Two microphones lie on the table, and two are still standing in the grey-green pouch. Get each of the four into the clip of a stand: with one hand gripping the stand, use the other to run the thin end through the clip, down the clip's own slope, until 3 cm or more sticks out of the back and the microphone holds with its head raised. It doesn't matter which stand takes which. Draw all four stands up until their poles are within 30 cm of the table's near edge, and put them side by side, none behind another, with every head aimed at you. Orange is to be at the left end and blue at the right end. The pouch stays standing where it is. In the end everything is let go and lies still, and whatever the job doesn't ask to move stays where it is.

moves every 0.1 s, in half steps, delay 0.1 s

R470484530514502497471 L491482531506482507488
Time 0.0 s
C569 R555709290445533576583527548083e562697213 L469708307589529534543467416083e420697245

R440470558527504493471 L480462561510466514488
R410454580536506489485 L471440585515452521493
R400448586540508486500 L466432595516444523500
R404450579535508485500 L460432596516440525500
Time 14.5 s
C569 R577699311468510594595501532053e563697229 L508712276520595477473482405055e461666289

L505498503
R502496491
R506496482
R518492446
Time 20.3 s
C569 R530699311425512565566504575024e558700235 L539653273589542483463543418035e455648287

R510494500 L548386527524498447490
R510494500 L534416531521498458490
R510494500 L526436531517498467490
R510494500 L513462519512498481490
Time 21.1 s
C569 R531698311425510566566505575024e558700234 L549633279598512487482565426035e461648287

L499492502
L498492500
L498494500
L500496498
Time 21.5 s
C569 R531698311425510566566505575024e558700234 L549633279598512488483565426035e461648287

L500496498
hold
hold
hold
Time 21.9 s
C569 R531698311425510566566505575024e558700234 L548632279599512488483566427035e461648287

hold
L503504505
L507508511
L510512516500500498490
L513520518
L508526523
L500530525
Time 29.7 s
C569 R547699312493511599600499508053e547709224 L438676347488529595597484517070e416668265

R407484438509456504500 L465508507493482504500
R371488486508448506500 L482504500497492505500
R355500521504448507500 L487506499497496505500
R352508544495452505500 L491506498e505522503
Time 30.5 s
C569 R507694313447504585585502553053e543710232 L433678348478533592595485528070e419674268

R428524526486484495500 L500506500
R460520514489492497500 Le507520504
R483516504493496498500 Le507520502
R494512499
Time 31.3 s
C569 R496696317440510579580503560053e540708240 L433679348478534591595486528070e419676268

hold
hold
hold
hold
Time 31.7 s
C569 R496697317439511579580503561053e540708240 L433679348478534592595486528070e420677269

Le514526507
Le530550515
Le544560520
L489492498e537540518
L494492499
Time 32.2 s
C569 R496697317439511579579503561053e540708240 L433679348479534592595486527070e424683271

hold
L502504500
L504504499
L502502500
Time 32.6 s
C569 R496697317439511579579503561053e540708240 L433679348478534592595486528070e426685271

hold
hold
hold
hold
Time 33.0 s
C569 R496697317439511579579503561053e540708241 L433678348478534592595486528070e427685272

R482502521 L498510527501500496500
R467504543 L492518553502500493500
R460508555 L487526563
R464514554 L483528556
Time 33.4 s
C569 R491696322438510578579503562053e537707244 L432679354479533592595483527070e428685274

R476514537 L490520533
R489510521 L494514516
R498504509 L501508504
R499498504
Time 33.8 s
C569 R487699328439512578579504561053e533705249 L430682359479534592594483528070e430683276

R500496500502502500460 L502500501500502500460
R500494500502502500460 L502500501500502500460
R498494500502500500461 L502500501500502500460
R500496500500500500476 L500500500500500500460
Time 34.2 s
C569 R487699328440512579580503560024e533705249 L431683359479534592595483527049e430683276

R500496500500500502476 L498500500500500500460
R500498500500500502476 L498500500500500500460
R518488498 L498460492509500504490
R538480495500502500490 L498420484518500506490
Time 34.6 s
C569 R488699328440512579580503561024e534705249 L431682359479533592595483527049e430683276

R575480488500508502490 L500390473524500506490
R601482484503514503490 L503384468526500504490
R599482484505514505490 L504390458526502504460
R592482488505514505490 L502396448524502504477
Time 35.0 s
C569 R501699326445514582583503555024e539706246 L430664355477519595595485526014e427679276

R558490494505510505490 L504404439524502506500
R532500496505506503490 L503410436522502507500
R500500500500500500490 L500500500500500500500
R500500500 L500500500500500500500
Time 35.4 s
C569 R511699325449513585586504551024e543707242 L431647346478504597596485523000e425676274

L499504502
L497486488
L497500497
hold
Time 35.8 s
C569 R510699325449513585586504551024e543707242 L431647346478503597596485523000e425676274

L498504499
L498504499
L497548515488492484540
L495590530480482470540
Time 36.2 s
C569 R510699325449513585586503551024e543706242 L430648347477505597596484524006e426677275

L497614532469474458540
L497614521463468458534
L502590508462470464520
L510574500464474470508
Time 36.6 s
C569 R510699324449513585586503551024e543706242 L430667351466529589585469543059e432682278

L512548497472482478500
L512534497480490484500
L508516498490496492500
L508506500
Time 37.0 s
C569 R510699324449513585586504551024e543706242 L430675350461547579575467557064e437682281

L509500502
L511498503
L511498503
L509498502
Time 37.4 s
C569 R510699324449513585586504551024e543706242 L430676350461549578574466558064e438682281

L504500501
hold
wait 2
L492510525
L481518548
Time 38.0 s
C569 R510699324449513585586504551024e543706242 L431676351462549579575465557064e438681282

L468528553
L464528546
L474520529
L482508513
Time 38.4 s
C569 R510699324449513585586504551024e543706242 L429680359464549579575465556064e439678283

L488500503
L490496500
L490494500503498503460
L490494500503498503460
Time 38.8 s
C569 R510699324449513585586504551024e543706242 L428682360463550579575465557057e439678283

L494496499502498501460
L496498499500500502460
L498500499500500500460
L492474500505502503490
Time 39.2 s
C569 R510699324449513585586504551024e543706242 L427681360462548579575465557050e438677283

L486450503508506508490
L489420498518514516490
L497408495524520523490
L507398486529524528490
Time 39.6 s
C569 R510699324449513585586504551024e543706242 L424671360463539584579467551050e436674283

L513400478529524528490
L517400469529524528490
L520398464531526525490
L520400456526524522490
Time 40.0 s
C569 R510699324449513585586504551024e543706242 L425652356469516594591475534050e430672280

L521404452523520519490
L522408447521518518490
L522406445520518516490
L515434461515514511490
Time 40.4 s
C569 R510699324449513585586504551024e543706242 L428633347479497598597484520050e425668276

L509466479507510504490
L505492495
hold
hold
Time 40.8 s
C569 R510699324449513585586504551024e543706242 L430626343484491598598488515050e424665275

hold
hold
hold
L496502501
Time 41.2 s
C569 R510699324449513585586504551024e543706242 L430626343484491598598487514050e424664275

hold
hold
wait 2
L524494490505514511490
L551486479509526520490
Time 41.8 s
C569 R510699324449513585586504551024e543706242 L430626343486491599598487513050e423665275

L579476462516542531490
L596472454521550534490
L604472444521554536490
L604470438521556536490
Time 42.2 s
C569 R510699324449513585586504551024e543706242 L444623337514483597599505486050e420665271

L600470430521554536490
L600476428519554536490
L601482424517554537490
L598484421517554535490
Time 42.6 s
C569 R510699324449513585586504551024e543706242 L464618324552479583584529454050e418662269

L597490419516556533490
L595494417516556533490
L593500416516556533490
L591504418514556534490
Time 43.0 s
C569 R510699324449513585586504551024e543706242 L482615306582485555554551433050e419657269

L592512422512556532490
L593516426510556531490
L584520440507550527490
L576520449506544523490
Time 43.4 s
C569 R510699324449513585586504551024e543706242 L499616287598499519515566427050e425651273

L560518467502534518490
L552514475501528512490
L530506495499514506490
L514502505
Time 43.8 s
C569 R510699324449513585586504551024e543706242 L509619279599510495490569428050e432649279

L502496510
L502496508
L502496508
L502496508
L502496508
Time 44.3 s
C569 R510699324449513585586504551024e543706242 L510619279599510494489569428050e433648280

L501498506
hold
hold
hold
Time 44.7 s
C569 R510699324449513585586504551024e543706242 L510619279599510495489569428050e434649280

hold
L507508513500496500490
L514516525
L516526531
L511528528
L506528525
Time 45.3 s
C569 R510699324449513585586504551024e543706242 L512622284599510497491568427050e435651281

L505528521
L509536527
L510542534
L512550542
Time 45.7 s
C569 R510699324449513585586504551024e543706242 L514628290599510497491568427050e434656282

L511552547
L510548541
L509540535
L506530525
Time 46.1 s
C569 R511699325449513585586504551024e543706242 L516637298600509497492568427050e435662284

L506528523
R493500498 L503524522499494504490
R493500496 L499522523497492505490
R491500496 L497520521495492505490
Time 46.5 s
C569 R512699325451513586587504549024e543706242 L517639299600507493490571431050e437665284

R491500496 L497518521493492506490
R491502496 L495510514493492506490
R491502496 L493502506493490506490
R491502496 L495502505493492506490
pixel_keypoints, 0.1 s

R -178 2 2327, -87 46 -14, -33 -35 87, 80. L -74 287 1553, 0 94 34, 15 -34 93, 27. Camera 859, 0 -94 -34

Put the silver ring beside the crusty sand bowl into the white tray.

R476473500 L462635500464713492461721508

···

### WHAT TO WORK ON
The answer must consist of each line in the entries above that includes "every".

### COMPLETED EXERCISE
Two microphones lie on the table, and two are still standing in the grey-green pouch. Get each of the four into the clip of a stand: with one hand gripping the stand, use the other to run the thin end through the clip, down the clip's own slope, until 3 cm or more sticks out of the back and the microphone holds with its head raised. It doesn't matter which stand takes which. Draw all four stands up until their poles are within 30 cm of the table's near edge, and put them side by side, none behind another, with every head aimed at you. Orange is to be at the left end and blue at the right end. The pouch stays standing where it is. In the end everything is let go and lies still, and whatever the job doesn't ask to move stays where it is.
moves every 0.1 s, in half steps, delay 0.1 s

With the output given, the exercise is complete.